New Iron-Based Nanomaterial Developed to Combat Cancer Cells

**Islamabad:** Researchers at **Oregon State University** have developed a novel iron-based nanomaterial designed to destroy cancer cells from within while sparing surrounding healthy tissue.

The material activates two distinct chemical reactions inside tumor cells, causing severe oxidative stress that kills the cancer cells. This breakthrough strengthens the emerging field of **chemodynamic therapy (CDT)**, which exploits the unique chemical environment inside tumors. Cancer cells are more acidic and contain higher levels of hydrogen peroxide than normal cells, making them susceptible to CDT.

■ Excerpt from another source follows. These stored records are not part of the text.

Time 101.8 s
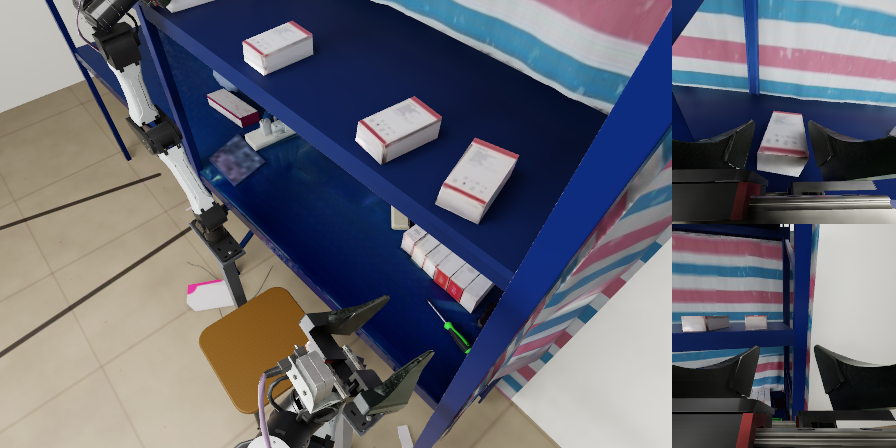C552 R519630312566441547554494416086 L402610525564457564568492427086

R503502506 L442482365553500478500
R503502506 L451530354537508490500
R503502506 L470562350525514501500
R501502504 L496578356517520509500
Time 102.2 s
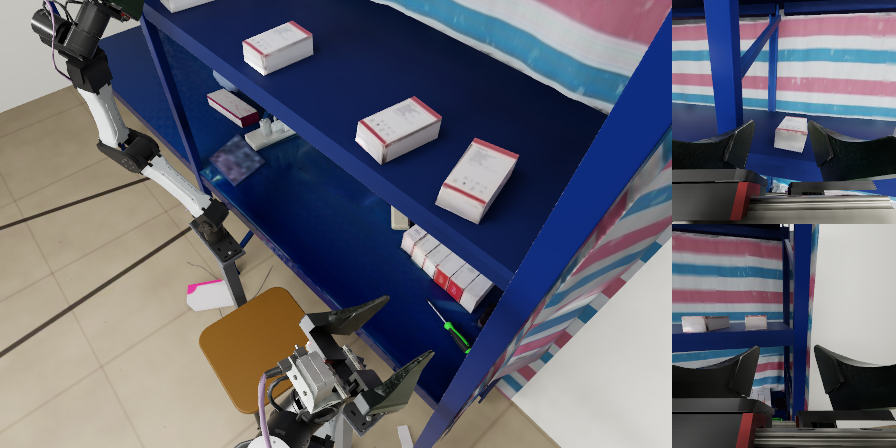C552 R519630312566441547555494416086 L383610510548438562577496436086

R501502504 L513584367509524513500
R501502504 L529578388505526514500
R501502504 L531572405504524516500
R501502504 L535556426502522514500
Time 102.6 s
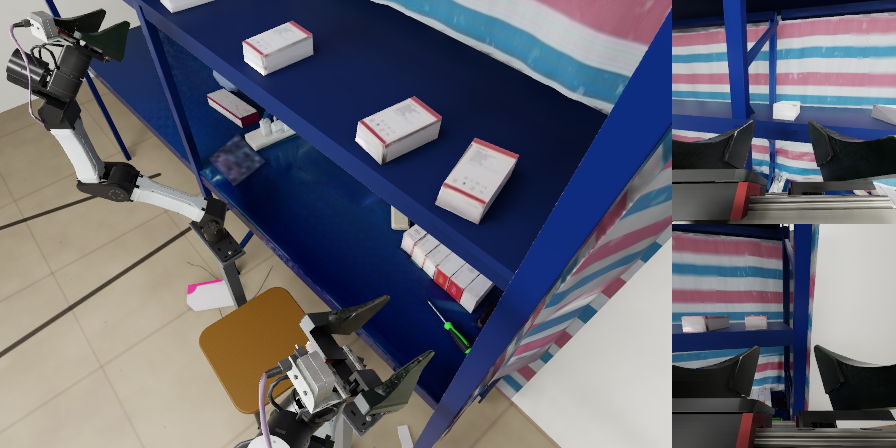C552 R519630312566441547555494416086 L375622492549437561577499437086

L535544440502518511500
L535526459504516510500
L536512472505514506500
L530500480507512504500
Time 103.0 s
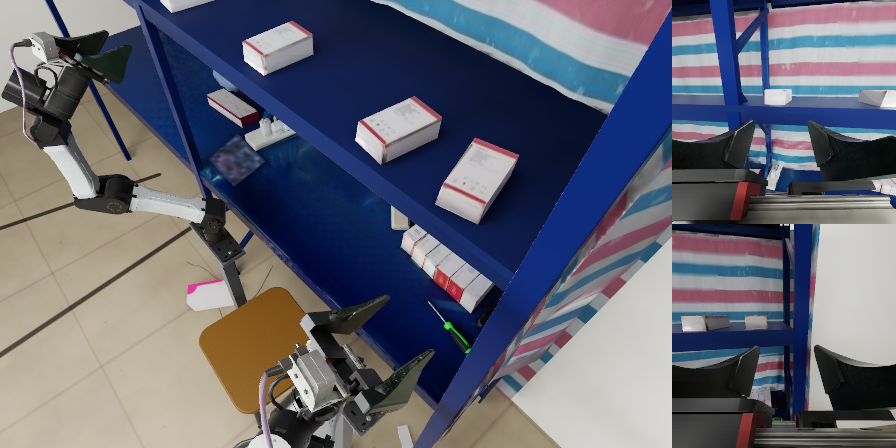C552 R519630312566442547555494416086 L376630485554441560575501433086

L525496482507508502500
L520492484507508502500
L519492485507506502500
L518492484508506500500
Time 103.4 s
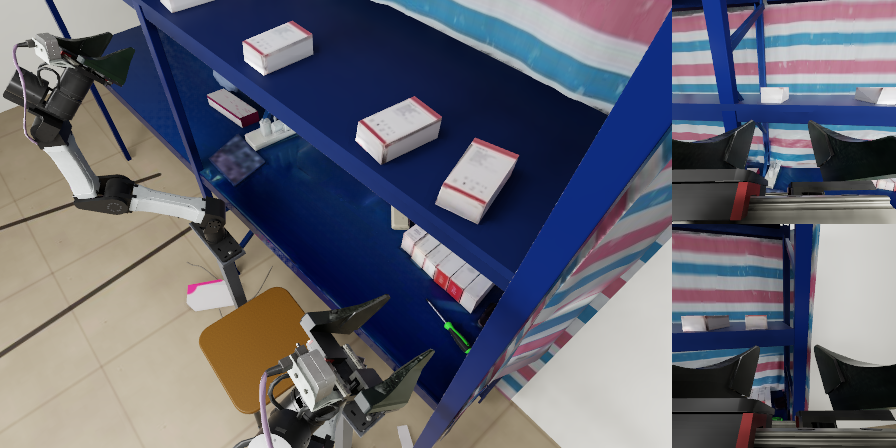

Traditional CDT generates **hydroxyl radicals**, highly reactive molecules that damage cell components such as fats, proteins, and DNA. Advanced CDT methods have also achieved the production of **singlet oxygen**, a reactive oxygen species with a unique electron spin state that can further destroy cancer cells.

According to lead researcher **Olivier Teratolake**, existing CDT agents are limited because they typically produce either hydroxyl radicals or singlet oxygen—not both—and often lack sufficient catalytic activity for sustained reactive oxygen species production. As a result, tumors may shrink partially, but long-term therapeutic benefits are limited.

To overcome these limitations, the team created a **metal-organic framework (MOF) based CDT nano-agent**. This nanomaterial simultaneously produces hydroxyl radicals and singlet oxygen, greatly enhancing its anti-cancer potential. Laboratory tests demonstrated strong cytotoxic effects on various cancer cell lines while minimizing damage to non-cancerous cells.

This development represents a promising step toward more effective, targeted cancer therapies.